Jonathan Fanara Responsable des pages Littérature, Essais & Bandes dessinées et des actualités DVD/bluray

Vincent Mallié et Hubert publient aux éditions Dupuis, dans l’excellente collection « Aire libre », le second tome de Ténébreuse, récit habilement construit et mâtiné de fantastique, se déroulant dans un univers médiéval. Au programme : éveil sentimental, enjeux de pouvoir, ostracisme ou encore résilience.

Ce qui caractérise en premier lieu les deux principaux protagonistes d’Hubert et Vincent Mallié, c’est leur marginalité. Arzhur et Islen subissent le rejet des leurs et n’ont vraiment leur place nulle part. Le premier a vaincu son Roi à la loyale après avoir couché avec sa femme, la seconde, suspectée d’être sous l’emprise de pouvoirs maléfiques et incontrôlables, hérités de sa mère, vient d’être libérée d’une tour dans laquelle elle s’était plus ou moins volontairement retranchée. En libérant Islen, Arzhur est probablement en quête de rédemption : il s’imagine secourir une princesse en souffrance et s’élever contre ses oppresseurs. Si l’histoire apparaît un peu plus complexe que cela, leur épopée commune va néanmoins déboucher sur un éveil sentimental d’une rare subtilité, à travers lequel les mécanismes de défense vont se fissurer et les inhibitions, tant physiques que psychologiques, céder une à une.

Le diptyque Ténébreuse mêle à un univers médiéval des touches fantastiques. Arzhur n’est autre qu’un chevalier déchu, ayant malgré lui déshonoré sa famille, et désormais manipulé, au même titre qu’Islen, par trois vieilles femmes étranges et dotées de pouvoirs surnaturels, évoluant dans son ombre comme une menace indicible.
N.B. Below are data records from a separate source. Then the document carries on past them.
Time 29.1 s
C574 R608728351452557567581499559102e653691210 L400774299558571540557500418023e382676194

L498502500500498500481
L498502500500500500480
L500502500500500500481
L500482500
Une trame narrative a priori convenue, mais pourtant sublimée par des reliefs vertigineux : un passé duquel les deux héros cherchent obstinément à s’affranchir, des figures parentales malfaisantes et corrompues, l’acceptation des différences, l’amour ou encore l’ostracisme. Et pendant qu’Hubert apporte une densité remarquable à son scénario, habilement ficelé, Vincent Mallié prend soin de portraiturer à traits fins plaines, sorcières, animaux, batailles, tout en s’employant à donner leur pleine mesure aux expressions faciales de ses personnages. L’ensemble s’avère de haute teneur, avec un découpage des planches faisant alterner vignettes verticales et horizontales, petites et grandes, en gros plan et vues plus larges.
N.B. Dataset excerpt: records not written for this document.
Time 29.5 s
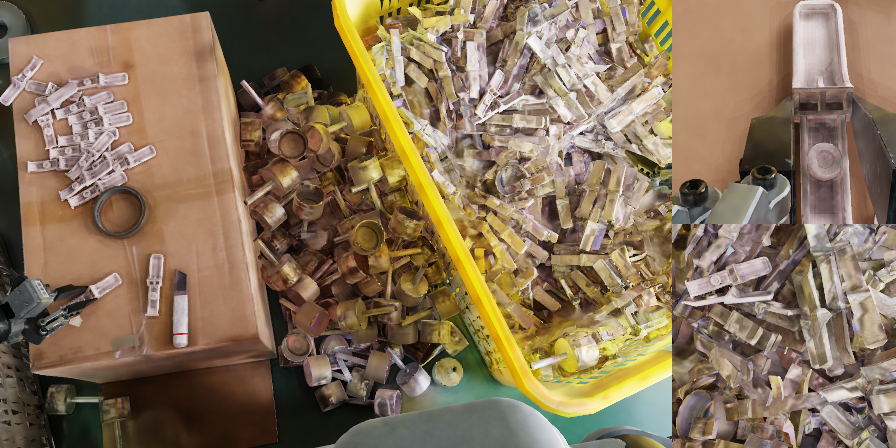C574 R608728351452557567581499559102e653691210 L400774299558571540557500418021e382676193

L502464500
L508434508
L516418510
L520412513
Ténébreuse est un double témoignage. Vincent Mallié et Hubert y narrent les aspirations peu scrupuleuses de Meliren, la mère d’Islen, dont la passion amoureuse, trahie et battue en brèche, apparaît aussi débridée que sa soif de vengeance (ou son besoin d’être désirée). Les auteurs se penchent surtout sur le couple tâtonnant formé par Arzhur et Islen, dont les fêlures, profondes, appellent une forme de compréhension, de bienveillance et de tendresse mutuelles. Aux habituelles intrigues de château, Ténébreuse préfère sonder les cœurs, trouvant à la marge des sociétés mises en vignette ce supplément d’âme rendant ses protagonistes si attachants. C’est à la fois sophistiqué et débordant de justesse.